Journaling to Relieve Anxiety and Improve Mental Health

Published April 1, 2020
hands with pen writing on notebook

Journaling can be a great tool to employ when you are experiencing a spike in your anxiety levels. Journaling can not only help you process what you are experiencing, but can also be used to track your stress and anxiety levels over time.

Journaling for Anxiety

Journaling can be a great way to process your feelings, organize your thoughts, and identify your triggers. For individuals who experience anxiety on a day-to-day basis, journaling can be a helpful addition to other tools that can assist with decreasing these uncomfortable feelings. For anyone who doesn't normally experience anxiety, but has see an increase in anxious feelings, journaling can be a gentle place to start to understand why these symptoms are showing up now.

How Does Journaling Decrease Anxiety?

Anxiety has both physical and mental manifestations that can impact your overall quality of life. This can be especially difficult to get a handle on if you've never experienced symptoms of anxiety or prolonged anxiety before. Journaling may:

  • Help you process and organize your thoughts
  • Help you identify what is triggering your symptoms
  • Help you track how intense your symptoms are and for how long they last
  • Help you see issues from a different perspective- there's something about writing versus thinking that may give some individuals clarity
  • Help you begin to understand your thought process
  • Assist you in better understanding your triggers
  • Allow you to release your emotions in a safe and private space
  • Increase your ability to connect with yourself and your innermost thoughts

How to Begin Journaling

Journaling can be done on paper or on a computer or laptop. For some writing on paper can lead to more of a release, so be sure to experiment with different mediums to see which one works best for you. To begin:

  1. Pick a quiet area and designate a certain spot for journaling.
  2. You can create relaxing rituals around your journaling process like lighting a candle, burning incense, and listening to relaxing music.
  3. Close your eyes and go inward.
  4. Try to identify your emotions and where you feel them in your body.
  5. Begin writing whatever comes to mind.

Journal as often as you'd like and try to schedule 10 minutes or so every day to check in with yourself if possible and add or reduce your journaling time as needed.

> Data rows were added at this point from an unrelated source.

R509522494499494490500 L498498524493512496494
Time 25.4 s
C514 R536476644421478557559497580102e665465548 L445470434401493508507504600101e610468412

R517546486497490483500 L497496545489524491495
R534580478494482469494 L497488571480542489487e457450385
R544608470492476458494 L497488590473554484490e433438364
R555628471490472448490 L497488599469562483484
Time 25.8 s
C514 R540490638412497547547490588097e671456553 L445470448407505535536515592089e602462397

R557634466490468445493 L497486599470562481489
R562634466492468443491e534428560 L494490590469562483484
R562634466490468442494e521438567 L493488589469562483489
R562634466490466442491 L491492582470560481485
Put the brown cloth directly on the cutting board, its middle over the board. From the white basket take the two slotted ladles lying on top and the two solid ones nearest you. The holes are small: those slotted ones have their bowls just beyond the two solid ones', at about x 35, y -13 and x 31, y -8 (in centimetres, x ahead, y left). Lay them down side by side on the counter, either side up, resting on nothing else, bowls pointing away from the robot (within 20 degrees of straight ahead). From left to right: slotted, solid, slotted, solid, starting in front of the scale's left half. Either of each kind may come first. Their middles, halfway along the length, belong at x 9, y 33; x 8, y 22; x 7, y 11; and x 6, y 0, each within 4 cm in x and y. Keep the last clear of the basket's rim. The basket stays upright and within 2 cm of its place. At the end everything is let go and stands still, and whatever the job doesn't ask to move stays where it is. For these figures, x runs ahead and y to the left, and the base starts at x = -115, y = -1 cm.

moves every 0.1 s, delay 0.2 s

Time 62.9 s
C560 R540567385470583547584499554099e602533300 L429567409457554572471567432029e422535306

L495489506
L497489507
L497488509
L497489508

cozy woman reflects in her journal

Journaling Prompts for Anxiety

It can feel challenging to know what exactly to begin writing about if you've never journaled before. If you are able to write in a stream-of-consciousness way, that can be a great place to start. If that isn't your style, you can use prompts to help you begin this exercise. Some options include:

  • What does my anxiety feel like?
  • Have I felt similar anxiety symptoms before?
  • Why does this feel difficult to work through?
  • What do I have control over in this current situation?
  • If I could pull my anxiety out of my body and have it take a physical form, what would it look like?
  • If my anxiety is a message, what is my body trying to tell me about the situation?
  • What triggered these anxious feelings? How intense do they feel on a scale of zero to 10?
  • What's another way I can look at this situation, or reframe it? What positive or neutral takeaways are there?
  • What are three behaviors I can do to help ground myself?
  • What are some negative beliefs about myself that are coming up? If I viewed these negative beliefs differently or more neutrally, what would that look like?

Reasons to Journal

During confusing, stressful, and scary moments that occur in your everyday life, locally, or globally, journaling can offer a moment of peace where you can take time to process what you are experiencing. This may help you sit with the feelings you are experiencing in a healthy way and eventually release them. Some reasons to journal include:

  • Epidemics or pandemics may lead to global anxiety
  • Work stress
  • Family and relationship shifts
  • Life changes that were unforeseen
  • Loss and illness
  • Global stressors like war and climate change

When to Seek Help

Journaling is a great tool, but it can't replace the help of a professional counselor or therapist if you are experiencing truly distressing symptoms. If you are experiencing thoughts of harming yourself or others, or are having a difficult time engaging in your normal day-to-day activities, it's a good idea to reach out to someone immediately who can help you better process what you're going through.

How Journaling Can Help

Journaling is an incredibly helpful activity to engage in if you begin feeling anxious for personal or global reasons. If you are experiencing heightened stress or anxiety, try to get into the habit of journaling as a healthy coping mechanism to use and track if your anxiety begins to shift.